See at Aloyseum, Mangalore’s first car, generator

A. J. Vinayak Mangalore | Updated on March 23, 2013 Published on March 23, 2013

Those were the days: The first car to land in Mangalore was De Dion in 1906. The car, without its engine, at the museum of St Aloysius College in Mangalore. - A.J. Vinayak

The first electricity generator of Mangalore is also seen. - A.J. Vinayak

Mangalore has showrooms of many automobile companies now. Hardly a few would know that the first car to land in Mangalore was a De Dion automobile.

Way back in 1906, the French-made De Dion was imported by P.F.X. Saldanha of Highland Coffee Works in Mangalore. As there was no petrol station in Mangalore then, the fuel had to be brought from Madras in 10-gallon drums and under special licence.

And if you want to have a glimpse of the car now, you have to visit the museum at St Aloysius College in Mangalore.

Speaking on the sidelines of the renovated museum here on Saturday, Fr Leo D’Souza, Director of Lab of Applied Biology, who is closely involved in the activities of the museum, said that when the Governor of Madras, Sir Arthur Lawley, visited Mangalore in 1907, De Dion was lent for the use of his two daughters to travel up to Karkala, 33 miles from Mangalore.

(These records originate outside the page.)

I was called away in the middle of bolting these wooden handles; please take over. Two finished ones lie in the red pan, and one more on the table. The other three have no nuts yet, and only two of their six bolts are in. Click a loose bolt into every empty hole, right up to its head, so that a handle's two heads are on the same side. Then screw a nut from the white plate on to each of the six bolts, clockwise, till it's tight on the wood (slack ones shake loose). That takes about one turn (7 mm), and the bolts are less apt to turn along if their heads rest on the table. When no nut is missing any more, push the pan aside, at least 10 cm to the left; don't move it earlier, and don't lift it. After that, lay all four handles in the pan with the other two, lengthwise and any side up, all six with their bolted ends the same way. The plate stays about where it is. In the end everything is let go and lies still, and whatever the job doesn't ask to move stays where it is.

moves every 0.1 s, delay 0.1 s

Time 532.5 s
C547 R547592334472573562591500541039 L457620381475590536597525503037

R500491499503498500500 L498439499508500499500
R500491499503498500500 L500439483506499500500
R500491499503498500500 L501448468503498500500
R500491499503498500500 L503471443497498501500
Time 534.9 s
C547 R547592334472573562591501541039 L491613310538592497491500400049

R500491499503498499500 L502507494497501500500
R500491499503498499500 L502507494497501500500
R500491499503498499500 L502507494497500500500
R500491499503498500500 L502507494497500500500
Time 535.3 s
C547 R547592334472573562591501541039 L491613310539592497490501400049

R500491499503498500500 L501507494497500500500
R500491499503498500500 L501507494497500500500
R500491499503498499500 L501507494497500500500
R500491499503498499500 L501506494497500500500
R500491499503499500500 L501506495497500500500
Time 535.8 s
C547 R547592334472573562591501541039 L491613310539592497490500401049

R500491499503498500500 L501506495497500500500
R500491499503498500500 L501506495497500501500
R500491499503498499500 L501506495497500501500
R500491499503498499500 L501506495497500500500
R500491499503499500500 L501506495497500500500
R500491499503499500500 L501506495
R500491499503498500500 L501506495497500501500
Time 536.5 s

D’Souza told Business Line that a journey in this car to Kudremukh used to take two days then. This single cylinder car had a maximum speed of 19 miles. People then used to flock the residence of Saldanha to have a look at the car.

It had an open top. In 1920, it was fitted with a hood over the front seats. It was gifted to the college in 1956, without its engine, which was given to a planter 10 years earlier, who pressed for it very hard.

Another exhibit at the museum is the first electric generator of Mangalore city. D’Souza said that the first generator was installed in the city at St Aloysius College in 1915 even before the electricity came to the region. In fact, a huge wooden fan in the college was operated with the help of this generator, he said.

Other exhibits include animal and fish bones, skulls, horns and skins, copies of paintings by old European masters, old radios, telegraphic equipment, antique telephone sets, and manuscripts on palm leaves, among others.

Named as ‘Aloyseum’, the museum is situated in a ‘red building’ on the west end of the campus.